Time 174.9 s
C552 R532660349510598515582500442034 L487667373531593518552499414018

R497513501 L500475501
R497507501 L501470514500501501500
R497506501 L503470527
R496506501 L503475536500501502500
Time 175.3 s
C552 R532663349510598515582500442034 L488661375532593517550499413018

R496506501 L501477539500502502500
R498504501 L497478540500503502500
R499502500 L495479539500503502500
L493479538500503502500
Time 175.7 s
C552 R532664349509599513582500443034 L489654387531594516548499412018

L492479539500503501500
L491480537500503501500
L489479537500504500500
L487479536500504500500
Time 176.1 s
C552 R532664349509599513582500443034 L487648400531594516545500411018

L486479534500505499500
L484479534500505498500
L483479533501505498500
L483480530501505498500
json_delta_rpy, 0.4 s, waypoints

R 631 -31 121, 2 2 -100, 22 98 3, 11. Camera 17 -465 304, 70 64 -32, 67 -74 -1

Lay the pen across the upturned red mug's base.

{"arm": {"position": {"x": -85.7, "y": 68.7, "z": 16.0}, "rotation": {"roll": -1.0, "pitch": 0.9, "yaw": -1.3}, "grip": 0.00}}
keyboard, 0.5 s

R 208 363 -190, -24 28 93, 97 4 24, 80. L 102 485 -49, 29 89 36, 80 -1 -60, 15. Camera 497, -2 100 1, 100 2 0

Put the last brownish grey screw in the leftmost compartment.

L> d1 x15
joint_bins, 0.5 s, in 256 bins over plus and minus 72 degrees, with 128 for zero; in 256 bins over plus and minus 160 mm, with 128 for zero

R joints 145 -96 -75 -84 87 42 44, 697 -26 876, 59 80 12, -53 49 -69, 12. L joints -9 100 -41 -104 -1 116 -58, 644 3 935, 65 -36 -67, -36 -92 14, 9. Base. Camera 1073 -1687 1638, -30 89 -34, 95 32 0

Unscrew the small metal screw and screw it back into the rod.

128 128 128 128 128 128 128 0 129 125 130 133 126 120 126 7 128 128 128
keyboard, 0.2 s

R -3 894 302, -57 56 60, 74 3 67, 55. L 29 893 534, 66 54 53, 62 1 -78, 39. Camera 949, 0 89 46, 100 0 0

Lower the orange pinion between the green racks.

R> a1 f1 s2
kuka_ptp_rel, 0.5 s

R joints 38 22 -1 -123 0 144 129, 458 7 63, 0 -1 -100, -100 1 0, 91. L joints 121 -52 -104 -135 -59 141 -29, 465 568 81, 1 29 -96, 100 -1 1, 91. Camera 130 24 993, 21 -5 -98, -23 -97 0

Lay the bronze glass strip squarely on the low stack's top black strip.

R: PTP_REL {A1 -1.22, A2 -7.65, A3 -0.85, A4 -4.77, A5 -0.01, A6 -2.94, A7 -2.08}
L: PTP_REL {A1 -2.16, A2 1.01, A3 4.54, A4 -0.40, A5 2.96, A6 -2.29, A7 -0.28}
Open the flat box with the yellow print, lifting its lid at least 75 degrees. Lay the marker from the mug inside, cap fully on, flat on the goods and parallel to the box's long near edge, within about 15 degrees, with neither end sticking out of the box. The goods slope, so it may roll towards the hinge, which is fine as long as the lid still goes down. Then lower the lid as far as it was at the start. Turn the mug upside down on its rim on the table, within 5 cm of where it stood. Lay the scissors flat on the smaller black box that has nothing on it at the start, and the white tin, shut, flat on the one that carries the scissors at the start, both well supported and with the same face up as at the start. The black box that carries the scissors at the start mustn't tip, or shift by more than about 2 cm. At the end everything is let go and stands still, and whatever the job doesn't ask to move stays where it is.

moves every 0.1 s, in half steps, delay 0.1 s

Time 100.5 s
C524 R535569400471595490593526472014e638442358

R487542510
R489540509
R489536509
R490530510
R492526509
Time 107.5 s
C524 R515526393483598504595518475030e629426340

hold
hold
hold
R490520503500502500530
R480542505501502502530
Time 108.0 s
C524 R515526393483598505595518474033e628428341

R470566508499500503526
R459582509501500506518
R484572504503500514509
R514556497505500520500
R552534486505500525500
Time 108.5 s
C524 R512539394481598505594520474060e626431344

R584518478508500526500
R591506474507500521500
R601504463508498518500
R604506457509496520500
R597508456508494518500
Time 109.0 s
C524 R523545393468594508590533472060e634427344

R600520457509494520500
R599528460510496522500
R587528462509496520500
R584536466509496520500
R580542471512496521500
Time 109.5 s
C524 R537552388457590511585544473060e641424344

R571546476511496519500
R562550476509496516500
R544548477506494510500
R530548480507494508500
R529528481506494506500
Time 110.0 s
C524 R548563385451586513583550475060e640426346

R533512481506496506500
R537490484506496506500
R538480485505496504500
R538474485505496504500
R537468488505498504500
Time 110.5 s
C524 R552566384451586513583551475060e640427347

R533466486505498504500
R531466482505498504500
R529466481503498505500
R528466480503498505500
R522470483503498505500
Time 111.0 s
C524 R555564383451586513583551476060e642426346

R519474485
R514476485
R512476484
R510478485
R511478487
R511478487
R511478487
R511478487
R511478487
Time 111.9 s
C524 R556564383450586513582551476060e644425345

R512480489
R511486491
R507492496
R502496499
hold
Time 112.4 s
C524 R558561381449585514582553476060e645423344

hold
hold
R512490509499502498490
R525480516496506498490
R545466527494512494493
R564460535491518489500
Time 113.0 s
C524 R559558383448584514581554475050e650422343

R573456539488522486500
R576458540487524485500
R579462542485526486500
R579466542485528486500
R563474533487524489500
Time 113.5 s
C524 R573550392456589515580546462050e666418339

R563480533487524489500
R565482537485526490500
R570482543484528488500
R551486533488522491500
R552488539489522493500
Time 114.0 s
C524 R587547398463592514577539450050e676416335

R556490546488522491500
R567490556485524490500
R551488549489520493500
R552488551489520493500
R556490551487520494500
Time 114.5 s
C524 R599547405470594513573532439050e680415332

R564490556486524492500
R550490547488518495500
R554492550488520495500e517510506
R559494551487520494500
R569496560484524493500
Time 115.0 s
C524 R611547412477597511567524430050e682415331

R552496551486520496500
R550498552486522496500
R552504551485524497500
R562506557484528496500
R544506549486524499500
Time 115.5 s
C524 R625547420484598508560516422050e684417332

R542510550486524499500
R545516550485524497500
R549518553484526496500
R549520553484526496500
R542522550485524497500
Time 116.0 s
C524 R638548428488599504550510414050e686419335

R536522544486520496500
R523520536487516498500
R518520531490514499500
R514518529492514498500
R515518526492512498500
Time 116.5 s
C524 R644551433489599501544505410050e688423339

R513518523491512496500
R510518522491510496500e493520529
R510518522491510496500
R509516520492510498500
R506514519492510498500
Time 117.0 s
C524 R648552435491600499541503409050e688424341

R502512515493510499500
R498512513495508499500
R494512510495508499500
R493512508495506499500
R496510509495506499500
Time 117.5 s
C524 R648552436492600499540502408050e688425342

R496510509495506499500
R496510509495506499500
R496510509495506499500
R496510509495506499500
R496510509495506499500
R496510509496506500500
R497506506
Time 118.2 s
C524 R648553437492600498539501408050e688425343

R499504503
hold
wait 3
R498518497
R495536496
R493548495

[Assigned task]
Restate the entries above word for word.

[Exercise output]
Time 174.9 s
C552 R532660349510598515582500442034 L487667373531593518552499414018

R497513501 L500475501
R497507501 L501470514500501501500
R497506501 L503470527
R496506501 L503475536500501502500
Time 175.3 s
C552 R532663349510598515582500442034 L488661375532593517550499413018

R496506501 L501477539500502502500
R498504501 L497478540500503502500
R499502500 L495479539500503502500
L493479538500503502500
Time 175.7 s
C552 R532664349509599513582500443034 L489654387531594516548499412018

L492479539500503501500
L491480537500503501500
L489479537500504500500
L487479536500504500500
Time 176.1 s
C552 R532664349509599513582500443034 L487648400531594516545500411018

L486479534500505499500
L484479534500505498500
L483479533501505498500
L483480530501505498500
json_delta_rpy, 0.4 s, waypoints

R 631 -31 121, 2 2 -100, 22 98 3, 11. Camera 17 -465 304, 70 64 -32, 67 -74 -1

Lay the pen across the upturned red mug's base.

{"arm": {"position": {"x": -85.7, "y": 68.7, "z": 16.0}, "rotation": {"roll": -1.0, "pitch": 0.9, "yaw": -1.3}, "grip": 0.00}}
keyboard, 0.5 s

R 208 363 -190, -24 28 93, 97 4 24, 80. L 102 485 -49, 29 89 36, 80 -1 -60, 15. Camera 497, -2 100 1, 100 2 0

Put the last brownish grey screw in the leftmost compartment.

L> d1 x15
joint_bins, 0.5 s, in 256 bins over plus and minus 72 degrees, with 128 for zero; in 256 bins over plus and minus 160 mm, with 128 for zero

R joints 145 -96 -75 -84 87 42 44, 697 -26 876, 59 80 12, -53 49 -69, 12. L joints -9 100 -41 -104 -1 116 -58, 644 3 935, 65 -36 -67, -36 -92 14, 9. Base. Camera 1073 -1687 1638, -30 89 -34, 95 32 0

Unscrew the small metal screw and screw it back into the rod.

128 128 128 128 128 128 128 0 129 125 130 133 126 120 126 7 128 128 128
keyboard, 0.2 s

R -3 894 302, -57 56 60, 74 3 67, 55. L 29 893 534, 66 54 53, 62 1 -78, 39. Camera 949, 0 89 46, 100 0 0

Lower the orange pinion between the green racks.

R> a1 f1 s2
kuka_ptp_rel, 0.5 s

R joints 38 22 -1 -123 0 144 129, 458 7 63, 0 -1 -100, -100 1 0, 91. L joints 121 -52 -104 -135 -59 141 -29, 465 568 81, 1 29 -96, 100 -1 1, 91. Camera 130 24 993, 21 -5 -98, -23 -97 0

Lay the bronze glass strip squarely on the low stack's top black strip.

R: PTP_REL {A1 -1.22, A2 -7.65, A3 -0.85, A4 -4.77, A5 -0.01, A6 -2.94, A7 -2.08}
L: PTP_REL {A1 -2.16, A2 1.01, A3 4.54, A4 -0.40, A5 2.96, A6 -2.29, A7 -0.28}
Open the flat box with the yellow print, lifting its lid at least 75 degrees. Lay the marker from the mug inside, cap fully on, flat on the goods and parallel to the box's long near edge, within about 15 degrees, with neither end sticking out of the box. The goods slope, so it may roll towards the hinge, which is fine as long as the lid still goes down. Then lower the lid as far as it was at the start. Turn the mug upside down on its rim on the table, within 5 cm of where it stood. Lay the scissors flat on the smaller black box that has nothing on it at the start, and the white tin, shut, flat on the one that carries the scissors at the start, both well supported and with the same face up as at the start. The black box that carries the scissors at the start mustn't tip, or shift by more than about 2 cm. At the end everything is let go and stands still, and whatever the job doesn't ask to move stays where it is.

moves every 0.1 s, in half steps, delay 0.1 s

Time 100.5 s
C524 R535569400471595490593526472014e638442358

R487542510
R489540509
R489536509
R490530510
R492526509
Time 107.5 s
C524 R515526393483598504595518475030e629426340

hold
hold
hold
R490520503500502500530
R480542505501502502530
Time 108.0 s
C524 R515526393483598505595518474033e628428341

R470566508499500503526
R459582509501500506518
R484572504503500514509
R514556497505500520500
R552534486505500525500
Time 108.5 s
C524 R512539394481598505594520474060e626431344

R584518478508500526500
R591506474507500521500
R601504463508498518500
R604506457509496520500
R597508456508494518500
Time 109.0 s
C524 R523545393468594508590533472060e634427344

R600520457509494520500
R599528460510496522500
R587528462509496520500
R584536466509496520500
R580542471512496521500
Time 109.5 s
C524 R537552388457590511585544473060e641424344

R571546476511496519500
R562550476509496516500
R544548477506494510500
R530548480507494508500
R529528481506494506500
Time 110.0 s
C524 R548563385451586513583550475060e640426346

R533512481506496506500
R537490484506496506500
R538480485505496504500
R538474485505496504500
R537468488505498504500
Time 110.5 s
C524 R552566384451586513583551475060e640427347

R533466486505498504500
R531466482505498504500
R529466481503498505500
R528466480503498505500
R522470483503498505500
Time 111.0 s
C524 R555564383451586513583551476060e642426346

R519474485
R514476485
R512476484
R510478485
R511478487
R511478487
R511478487
R511478487
R511478487
Time 111.9 s
C524 R556564383450586513582551476060e644425345

R512480489
R511486491
R507492496
R502496499
hold
Time 112.4 s
C524 R558561381449585514582553476060e645423344

hold
hold
R512490509499502498490
R525480516496506498490
R545466527494512494493
R564460535491518489500
Time 113.0 s
C524 R559558383448584514581554475050e650422343

R573456539488522486500
R576458540487524485500
R579462542485526486500
R579466542485528486500
R563474533487524489500
Time 113.5 s
C524 R573550392456589515580546462050e666418339

R563480533487524489500
R565482537485526490500
R570482543484528488500
R551486533488522491500
R552488539489522493500
Time 114.0 s
C524 R587547398463592514577539450050e676416335

R556490546488522491500
R567490556485524490500
R551488549489520493500
R552488551489520493500
R556490551487520494500
Time 114.5 s
C524 R599547405470594513573532439050e680415332

R564490556486524492500
R550490547488518495500
R554492550488520495500e517510506
R559494551487520494500
R569496560484524493500
Time 115.0 s
C524 R611547412477597511567524430050e682415331

R552496551486520496500
R550498552486522496500
R552504551485524497500
R562506557484528496500
R544506549486524499500
Time 115.5 s
C524 R625547420484598508560516422050e684417332

R542510550486524499500
R545516550485524497500
R549518553484526496500
R549520553484526496500
R542522550485524497500
Time 116.0 s
C524 R638548428488599504550510414050e686419335

R536522544486520496500
R523520536487516498500
R518520531490514499500
R514518529492514498500
R515518526492512498500
Time 116.5 s
C524 R644551433489599501544505410050e688423339

R513518523491512496500
R510518522491510496500e493520529
R510518522491510496500
R509516520492510498500
R506514519492510498500
Time 117.0 s
C524 R648552435491600499541503409050e688424341

R502512515493510499500
R498512513495508499500
R494512510495508499500
R493512508495506499500
R496510509495506499500
Time 117.5 s
C524 R648552436492600499540502408050e688425342

R496510509495506499500
R496510509495506499500
R496510509495506499500
R496510509495506499500
R496510509495506499500
R496510509496506500500
R497506506
Time 118.2 s
C524 R648553437492600498539501408050e688425343

R499504503
hold
wait 3
R498518497
R495536496
R493548495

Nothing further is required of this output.